In Chapter 3, titled “The Doctor Won’t See You Now: Examining Drivers of Care Team Response to Patient Portal Messages”, my co-authors and I investigate the drivers of provider engagement with patient portal messages. Prior work has shown that when patients from historically disadvantaged groups (e.g., racial and ethnic minorities, those with lower socioeconomic status) send messages to their care teams, they are less likely to receive responses from physicians, seemingly driven by lower prioritization in the message triaging process.

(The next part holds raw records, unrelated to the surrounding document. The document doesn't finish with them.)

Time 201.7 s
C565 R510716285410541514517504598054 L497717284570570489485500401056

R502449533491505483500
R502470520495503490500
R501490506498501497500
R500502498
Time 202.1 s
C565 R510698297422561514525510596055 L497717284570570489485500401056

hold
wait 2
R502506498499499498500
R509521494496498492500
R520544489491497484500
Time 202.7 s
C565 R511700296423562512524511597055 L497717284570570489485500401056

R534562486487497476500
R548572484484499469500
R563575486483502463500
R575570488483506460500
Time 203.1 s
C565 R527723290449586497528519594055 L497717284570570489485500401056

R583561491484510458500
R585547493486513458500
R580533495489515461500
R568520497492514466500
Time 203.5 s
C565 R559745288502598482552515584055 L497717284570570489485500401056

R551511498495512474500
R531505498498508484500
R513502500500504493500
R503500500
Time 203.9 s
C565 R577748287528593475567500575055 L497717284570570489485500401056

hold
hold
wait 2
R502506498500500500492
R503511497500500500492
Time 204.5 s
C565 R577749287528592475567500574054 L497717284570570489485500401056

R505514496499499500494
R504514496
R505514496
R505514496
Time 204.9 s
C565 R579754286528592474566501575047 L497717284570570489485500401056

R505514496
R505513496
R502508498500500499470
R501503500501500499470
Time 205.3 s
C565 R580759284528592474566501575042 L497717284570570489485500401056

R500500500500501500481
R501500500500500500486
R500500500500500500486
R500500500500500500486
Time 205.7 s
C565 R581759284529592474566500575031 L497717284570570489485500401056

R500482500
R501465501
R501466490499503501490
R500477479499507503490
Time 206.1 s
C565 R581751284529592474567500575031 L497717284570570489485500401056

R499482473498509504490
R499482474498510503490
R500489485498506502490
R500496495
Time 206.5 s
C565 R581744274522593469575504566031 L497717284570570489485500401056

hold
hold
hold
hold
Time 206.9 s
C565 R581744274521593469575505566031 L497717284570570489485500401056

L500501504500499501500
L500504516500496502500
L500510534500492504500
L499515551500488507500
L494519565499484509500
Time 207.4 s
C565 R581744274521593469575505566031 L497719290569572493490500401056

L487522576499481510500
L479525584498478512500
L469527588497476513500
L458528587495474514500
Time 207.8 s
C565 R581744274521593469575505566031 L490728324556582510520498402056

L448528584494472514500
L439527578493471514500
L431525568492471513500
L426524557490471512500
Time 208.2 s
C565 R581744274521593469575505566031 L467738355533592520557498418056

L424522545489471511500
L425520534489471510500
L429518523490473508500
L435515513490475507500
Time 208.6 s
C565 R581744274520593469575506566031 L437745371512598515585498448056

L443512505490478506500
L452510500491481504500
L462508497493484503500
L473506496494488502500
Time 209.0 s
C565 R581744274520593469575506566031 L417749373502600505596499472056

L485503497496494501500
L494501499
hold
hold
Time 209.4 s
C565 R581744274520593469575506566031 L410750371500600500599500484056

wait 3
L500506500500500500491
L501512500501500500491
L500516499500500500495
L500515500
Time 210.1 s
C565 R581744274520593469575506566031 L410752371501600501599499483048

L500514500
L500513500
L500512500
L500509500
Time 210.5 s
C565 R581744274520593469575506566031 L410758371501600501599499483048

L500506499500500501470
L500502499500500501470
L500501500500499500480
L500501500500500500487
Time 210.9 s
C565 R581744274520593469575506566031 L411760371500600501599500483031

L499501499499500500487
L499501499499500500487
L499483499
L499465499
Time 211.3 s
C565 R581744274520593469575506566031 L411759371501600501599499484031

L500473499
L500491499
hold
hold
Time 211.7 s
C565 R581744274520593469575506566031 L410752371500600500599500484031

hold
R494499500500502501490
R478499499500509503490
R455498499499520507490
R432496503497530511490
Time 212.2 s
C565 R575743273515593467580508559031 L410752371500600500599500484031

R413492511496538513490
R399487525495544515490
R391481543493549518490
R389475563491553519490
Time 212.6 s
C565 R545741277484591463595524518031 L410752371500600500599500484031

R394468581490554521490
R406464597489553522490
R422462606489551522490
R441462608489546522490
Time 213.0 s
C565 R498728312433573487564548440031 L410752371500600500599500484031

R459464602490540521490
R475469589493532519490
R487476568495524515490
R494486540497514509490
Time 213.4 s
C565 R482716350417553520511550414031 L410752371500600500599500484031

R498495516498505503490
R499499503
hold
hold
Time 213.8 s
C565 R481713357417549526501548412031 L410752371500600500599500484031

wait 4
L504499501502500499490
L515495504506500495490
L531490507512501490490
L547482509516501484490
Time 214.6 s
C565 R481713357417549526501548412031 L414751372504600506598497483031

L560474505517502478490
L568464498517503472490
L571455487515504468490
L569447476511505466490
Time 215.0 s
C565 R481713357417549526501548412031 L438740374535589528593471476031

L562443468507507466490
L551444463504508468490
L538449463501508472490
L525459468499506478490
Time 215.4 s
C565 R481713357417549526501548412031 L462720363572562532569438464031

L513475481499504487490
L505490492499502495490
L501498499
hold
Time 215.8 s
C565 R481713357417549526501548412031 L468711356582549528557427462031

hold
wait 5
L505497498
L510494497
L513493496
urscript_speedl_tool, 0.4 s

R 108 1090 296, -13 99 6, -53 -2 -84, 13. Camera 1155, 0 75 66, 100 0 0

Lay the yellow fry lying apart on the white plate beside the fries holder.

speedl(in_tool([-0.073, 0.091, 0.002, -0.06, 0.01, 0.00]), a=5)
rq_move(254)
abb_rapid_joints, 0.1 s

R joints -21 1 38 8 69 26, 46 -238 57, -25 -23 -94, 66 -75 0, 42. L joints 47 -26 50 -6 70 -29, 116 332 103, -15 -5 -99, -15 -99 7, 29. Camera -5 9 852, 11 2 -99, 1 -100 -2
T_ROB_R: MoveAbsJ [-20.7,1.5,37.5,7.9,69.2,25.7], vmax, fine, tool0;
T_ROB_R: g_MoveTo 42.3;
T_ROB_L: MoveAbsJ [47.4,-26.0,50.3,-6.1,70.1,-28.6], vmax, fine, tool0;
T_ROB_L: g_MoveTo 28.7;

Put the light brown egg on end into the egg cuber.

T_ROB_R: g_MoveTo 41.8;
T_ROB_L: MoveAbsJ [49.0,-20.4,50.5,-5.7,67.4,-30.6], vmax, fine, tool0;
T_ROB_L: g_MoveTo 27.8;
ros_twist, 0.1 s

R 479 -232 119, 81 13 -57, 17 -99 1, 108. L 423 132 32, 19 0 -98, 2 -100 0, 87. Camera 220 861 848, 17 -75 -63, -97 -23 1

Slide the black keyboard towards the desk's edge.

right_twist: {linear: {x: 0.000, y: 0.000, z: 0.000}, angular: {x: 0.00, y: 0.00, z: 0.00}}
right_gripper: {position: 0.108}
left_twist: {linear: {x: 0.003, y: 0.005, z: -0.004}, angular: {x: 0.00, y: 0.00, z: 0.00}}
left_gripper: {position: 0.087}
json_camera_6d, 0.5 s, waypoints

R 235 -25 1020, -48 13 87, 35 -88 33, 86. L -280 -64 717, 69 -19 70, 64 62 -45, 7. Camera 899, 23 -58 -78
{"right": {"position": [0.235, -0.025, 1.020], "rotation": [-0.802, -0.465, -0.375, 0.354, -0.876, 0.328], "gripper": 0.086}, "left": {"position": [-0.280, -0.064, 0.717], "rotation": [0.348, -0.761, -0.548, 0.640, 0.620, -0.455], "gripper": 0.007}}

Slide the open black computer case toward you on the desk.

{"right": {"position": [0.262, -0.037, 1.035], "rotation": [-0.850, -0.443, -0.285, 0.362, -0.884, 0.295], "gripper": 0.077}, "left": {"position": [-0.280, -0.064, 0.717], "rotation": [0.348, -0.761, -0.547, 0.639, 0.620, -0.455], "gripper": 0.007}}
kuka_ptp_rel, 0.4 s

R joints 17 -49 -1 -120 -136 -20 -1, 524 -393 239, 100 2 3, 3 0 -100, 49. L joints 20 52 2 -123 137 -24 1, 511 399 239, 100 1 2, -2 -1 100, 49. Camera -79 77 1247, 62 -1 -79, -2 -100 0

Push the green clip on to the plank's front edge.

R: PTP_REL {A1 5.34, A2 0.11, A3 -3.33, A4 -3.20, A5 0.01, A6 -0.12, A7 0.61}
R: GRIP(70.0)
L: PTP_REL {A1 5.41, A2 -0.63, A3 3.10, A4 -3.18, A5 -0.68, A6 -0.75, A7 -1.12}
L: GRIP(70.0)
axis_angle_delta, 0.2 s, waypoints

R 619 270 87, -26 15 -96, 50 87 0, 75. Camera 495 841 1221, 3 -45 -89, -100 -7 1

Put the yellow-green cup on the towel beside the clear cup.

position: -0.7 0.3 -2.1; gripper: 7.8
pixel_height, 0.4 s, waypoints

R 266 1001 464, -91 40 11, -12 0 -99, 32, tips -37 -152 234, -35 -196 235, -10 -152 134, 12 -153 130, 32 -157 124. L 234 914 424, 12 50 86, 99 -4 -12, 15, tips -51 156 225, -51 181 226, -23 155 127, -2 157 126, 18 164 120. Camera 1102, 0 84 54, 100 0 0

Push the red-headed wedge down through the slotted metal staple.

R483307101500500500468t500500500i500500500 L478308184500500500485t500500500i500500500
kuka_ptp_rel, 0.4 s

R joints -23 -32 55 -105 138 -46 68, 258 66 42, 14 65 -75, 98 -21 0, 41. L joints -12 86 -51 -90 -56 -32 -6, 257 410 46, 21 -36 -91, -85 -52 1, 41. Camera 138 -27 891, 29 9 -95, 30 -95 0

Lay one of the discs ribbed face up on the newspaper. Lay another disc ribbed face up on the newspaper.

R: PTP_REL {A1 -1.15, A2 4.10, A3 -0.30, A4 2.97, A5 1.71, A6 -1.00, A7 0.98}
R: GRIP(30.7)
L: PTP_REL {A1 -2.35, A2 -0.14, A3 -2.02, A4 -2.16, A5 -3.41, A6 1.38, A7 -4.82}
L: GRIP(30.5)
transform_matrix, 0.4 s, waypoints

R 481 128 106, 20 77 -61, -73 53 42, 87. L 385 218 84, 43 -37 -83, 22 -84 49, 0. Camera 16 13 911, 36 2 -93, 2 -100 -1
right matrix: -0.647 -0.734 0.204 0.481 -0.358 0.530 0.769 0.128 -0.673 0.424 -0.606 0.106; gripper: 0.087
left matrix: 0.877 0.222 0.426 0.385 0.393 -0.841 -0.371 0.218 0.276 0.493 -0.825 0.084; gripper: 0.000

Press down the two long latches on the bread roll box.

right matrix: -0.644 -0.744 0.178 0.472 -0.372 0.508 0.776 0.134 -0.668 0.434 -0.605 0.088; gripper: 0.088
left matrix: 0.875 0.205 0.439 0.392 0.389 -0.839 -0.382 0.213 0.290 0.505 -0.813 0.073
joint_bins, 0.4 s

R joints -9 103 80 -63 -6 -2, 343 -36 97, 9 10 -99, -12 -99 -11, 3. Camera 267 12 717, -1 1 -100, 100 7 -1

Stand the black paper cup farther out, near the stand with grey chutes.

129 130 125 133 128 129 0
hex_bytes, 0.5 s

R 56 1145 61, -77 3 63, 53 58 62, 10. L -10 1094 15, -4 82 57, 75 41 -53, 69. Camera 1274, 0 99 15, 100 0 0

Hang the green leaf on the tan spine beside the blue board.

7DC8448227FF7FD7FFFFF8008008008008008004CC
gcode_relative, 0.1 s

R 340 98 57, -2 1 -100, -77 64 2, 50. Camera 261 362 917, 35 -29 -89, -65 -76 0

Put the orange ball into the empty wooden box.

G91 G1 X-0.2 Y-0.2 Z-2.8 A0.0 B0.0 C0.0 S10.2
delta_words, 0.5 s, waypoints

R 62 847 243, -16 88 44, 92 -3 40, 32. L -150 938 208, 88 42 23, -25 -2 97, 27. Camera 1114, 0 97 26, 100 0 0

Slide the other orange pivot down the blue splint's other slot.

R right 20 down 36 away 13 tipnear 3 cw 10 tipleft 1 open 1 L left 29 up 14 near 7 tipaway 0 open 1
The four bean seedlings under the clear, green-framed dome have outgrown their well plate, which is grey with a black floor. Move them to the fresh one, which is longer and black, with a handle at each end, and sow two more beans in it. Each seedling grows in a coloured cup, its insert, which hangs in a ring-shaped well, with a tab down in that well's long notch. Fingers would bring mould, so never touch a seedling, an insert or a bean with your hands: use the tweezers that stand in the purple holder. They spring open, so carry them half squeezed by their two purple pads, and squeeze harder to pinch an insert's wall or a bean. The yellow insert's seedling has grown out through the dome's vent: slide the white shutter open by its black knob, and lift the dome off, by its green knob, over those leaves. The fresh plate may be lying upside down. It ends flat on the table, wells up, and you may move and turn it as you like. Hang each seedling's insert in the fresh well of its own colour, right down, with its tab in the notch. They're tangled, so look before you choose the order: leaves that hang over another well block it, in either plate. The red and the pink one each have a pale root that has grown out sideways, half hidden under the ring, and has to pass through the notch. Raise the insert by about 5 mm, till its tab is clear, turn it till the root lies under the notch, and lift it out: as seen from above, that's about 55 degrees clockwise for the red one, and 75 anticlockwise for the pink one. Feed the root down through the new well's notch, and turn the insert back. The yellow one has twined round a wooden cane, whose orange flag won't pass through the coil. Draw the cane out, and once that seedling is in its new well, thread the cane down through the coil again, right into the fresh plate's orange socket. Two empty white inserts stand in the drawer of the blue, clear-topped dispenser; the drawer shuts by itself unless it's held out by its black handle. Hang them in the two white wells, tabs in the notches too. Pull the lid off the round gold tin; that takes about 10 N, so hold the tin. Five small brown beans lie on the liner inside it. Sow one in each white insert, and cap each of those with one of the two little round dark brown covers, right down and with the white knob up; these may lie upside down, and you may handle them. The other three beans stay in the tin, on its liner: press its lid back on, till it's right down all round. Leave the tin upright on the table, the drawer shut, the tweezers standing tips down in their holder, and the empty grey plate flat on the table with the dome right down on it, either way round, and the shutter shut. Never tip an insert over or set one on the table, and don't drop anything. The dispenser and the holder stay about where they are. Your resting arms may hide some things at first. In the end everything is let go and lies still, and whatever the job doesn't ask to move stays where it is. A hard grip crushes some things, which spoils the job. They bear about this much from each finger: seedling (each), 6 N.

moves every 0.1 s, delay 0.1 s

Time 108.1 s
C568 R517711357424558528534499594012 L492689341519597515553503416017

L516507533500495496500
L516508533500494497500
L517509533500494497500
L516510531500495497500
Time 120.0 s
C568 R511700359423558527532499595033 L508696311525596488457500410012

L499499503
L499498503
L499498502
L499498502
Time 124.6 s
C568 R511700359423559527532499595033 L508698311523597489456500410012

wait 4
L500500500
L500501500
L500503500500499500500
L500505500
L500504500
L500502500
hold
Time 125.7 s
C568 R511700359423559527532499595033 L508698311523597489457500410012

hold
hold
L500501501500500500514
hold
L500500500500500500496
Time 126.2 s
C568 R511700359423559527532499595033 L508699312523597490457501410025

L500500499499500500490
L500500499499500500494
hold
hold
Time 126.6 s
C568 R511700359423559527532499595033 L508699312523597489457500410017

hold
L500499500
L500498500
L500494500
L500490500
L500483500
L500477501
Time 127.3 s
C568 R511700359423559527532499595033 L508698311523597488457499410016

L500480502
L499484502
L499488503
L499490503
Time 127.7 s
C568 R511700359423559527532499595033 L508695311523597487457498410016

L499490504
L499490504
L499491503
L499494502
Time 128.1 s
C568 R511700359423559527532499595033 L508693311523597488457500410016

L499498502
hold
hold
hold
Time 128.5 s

In this study we leverage natural language processing (NLP) tools to analyze the text of patient portal messages from a large academic health system. Our goal is to understand what drives these differences in care team response, enabling us to separate three potential mechanisms: differences in message content and the underlying request of the message (e.g., medication question, referral request), differences in the way the messages are written, and non-clinical bias. We find that, while message content is a significant predictor of care team response, it cannot explain observed differences across demographic groups. On the other hand, the way the message is written – including writing style characteristics such as length and formality – accounts for nearly half of the observed differences. Our findings identify a clear mechanism underlying disparities in care team response, highlighting avenues for mitigating them and deepening our understanding of care disparities more broadly.